Amanda Peet - Muy parecido al amor
El tratamiento de la estrella de cine consistió en una tumorectomía y radioterapia, evitando procedimientos más invasivos como la quimioterapia y la mastectomía (Buena Vista Pictures)

Ese hallazgo obligó a Amanda Peet a someterse a una biopsia guiada por resonancia magnética, procedimiento que retrató con crudeza como una experiencia físicamente intensa y emocionalmente agotadora.

Al concluir, su médica le indicó que había un 50% de probabilidades de que hubiera más cáncer. Dos días después llegó la confirmación esperada: la segunda masa era benigna.

El tratamiento quedaría limitado a una tumorectomía y radioterapia, descartándose la quimioterapia y la mastectomía.

“La radiación no fue tan mala comparada con la biopsia, hasta el tramo final, cuando mi pezón quedó carbonizado y con ampollas, como un malvavisco demasiado tostado”, contó.

En enero, dos semanas después de recibir su primer resultado limpio, una enfermera de cuidados paliativos advirtió a Peet que su madre moriría en cuestión de días. La actriz estuvo a su lado en sus últimos momentos.

“No estaba segura de si mi mamá sabía que me estaba mirando a mí o si yo era solo una constelación de formas interesantes y sin cuerpo”, agregó en The New Yorker.

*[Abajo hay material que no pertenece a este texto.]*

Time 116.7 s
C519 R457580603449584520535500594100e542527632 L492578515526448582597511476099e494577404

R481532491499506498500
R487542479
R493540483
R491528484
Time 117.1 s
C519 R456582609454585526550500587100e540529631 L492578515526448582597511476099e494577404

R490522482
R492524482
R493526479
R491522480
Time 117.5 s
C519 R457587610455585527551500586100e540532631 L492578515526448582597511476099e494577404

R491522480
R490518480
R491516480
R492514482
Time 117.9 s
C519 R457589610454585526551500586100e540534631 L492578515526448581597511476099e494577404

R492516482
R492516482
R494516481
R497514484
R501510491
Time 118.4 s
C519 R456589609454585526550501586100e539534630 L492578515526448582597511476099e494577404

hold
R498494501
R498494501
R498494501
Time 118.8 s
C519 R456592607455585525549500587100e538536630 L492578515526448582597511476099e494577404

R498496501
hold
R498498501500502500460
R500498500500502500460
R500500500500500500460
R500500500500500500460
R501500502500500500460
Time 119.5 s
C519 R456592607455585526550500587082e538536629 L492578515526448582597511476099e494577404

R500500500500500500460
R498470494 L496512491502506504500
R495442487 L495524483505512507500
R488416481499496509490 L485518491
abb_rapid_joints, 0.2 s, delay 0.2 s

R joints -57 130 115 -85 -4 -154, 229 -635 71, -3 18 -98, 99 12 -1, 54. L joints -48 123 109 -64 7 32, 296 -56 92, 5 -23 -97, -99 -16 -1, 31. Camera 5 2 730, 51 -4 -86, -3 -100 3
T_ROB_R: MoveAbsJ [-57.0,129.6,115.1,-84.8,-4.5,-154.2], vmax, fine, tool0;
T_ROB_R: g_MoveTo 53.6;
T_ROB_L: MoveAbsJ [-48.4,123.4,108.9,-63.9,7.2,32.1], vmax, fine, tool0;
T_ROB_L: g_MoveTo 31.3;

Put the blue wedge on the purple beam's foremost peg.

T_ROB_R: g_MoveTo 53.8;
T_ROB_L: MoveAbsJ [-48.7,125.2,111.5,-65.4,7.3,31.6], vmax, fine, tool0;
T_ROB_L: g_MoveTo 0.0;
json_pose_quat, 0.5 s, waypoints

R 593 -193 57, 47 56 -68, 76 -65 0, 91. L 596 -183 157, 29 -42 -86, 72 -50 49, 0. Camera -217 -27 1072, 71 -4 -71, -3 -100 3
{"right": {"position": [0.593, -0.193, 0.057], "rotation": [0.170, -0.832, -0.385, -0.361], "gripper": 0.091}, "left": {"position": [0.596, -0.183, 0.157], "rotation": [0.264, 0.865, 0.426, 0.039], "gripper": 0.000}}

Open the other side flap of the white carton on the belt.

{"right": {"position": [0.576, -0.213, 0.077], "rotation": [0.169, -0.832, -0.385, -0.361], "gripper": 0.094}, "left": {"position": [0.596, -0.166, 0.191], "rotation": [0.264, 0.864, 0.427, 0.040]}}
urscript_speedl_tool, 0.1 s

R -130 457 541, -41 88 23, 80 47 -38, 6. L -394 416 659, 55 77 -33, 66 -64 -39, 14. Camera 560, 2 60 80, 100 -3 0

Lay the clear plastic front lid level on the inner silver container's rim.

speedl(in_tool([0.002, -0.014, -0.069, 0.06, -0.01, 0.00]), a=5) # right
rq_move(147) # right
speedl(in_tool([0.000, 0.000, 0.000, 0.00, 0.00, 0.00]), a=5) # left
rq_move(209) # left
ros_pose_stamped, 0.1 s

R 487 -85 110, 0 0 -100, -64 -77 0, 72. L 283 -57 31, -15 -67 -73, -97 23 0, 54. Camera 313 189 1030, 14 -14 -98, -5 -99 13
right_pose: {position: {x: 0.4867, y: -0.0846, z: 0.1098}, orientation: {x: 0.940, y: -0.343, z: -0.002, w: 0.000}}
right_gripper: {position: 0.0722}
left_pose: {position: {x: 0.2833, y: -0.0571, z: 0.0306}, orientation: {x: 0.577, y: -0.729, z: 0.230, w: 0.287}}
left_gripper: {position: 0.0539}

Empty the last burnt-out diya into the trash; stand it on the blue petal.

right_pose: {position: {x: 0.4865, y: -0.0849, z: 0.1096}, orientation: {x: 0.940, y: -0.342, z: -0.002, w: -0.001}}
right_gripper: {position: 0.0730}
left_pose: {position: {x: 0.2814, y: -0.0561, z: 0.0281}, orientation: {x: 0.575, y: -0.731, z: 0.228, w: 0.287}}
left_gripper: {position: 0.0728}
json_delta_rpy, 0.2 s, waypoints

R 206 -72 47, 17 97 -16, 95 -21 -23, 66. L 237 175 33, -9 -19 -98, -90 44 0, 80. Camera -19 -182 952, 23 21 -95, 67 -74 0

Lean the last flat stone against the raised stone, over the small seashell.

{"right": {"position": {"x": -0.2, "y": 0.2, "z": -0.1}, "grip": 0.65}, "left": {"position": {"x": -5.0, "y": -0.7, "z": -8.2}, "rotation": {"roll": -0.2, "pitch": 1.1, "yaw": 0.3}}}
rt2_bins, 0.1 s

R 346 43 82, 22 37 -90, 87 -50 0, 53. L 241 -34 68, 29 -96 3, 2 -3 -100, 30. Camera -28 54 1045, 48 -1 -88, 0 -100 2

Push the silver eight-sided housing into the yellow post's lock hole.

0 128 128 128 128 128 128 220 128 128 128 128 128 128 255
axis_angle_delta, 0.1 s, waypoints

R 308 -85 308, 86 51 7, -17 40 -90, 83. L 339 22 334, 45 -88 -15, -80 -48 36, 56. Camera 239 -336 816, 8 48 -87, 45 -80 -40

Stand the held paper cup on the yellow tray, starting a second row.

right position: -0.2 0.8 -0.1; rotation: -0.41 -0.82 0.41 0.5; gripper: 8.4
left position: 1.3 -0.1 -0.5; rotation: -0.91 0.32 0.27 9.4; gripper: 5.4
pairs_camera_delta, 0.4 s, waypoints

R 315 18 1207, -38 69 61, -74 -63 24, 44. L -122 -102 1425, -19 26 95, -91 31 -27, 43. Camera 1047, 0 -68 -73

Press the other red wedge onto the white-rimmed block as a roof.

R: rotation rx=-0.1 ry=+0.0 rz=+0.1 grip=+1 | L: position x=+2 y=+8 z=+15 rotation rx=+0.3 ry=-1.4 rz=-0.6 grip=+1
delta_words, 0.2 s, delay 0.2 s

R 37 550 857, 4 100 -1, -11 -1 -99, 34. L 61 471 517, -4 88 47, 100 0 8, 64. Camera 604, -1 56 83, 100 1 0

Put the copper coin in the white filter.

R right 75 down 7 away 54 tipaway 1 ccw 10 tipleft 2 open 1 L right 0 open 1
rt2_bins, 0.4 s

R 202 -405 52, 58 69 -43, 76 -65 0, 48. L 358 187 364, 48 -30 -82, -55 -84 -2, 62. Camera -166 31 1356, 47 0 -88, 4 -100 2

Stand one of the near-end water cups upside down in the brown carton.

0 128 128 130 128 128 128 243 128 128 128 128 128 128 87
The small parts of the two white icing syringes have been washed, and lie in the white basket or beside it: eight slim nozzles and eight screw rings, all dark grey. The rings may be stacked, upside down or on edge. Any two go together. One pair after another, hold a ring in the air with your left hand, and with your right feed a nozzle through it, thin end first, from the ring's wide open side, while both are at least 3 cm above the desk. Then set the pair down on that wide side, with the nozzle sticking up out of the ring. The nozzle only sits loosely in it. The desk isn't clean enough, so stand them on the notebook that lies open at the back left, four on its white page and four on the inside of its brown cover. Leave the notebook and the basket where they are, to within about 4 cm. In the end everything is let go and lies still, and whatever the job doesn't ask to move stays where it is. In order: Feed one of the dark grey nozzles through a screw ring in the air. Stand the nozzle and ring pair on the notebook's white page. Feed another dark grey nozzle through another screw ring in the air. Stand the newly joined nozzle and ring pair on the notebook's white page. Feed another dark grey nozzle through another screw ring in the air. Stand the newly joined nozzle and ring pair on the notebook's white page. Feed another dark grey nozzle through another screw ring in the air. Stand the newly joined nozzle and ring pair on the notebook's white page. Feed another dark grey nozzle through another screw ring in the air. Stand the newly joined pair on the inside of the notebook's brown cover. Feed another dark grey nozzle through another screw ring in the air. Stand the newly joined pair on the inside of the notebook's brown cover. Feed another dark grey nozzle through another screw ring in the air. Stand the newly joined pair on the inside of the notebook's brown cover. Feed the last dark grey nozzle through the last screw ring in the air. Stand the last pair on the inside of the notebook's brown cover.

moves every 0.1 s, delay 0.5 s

La experiencia de Amanda Peet con la radioterapia dejó secuelas físicas notables, como quemaduras severas en el pezón, según relató en su testimonio (REUTERS/Daniel Cole)
La experiencia de Amanda Peet con la radioterapia dejó secuelas físicas notables, como quemaduras severas en el pezón, según relató en su testimonio (REUTERS/Daniel Cole)

Finalmente, le dedicó una de sus expresiones habituales de saludo y, al comprender que su madre se comunicaba sin palabras, optó por el silencio. “El tiempo se acababa y, además, ya le había contado todo”, concluyó.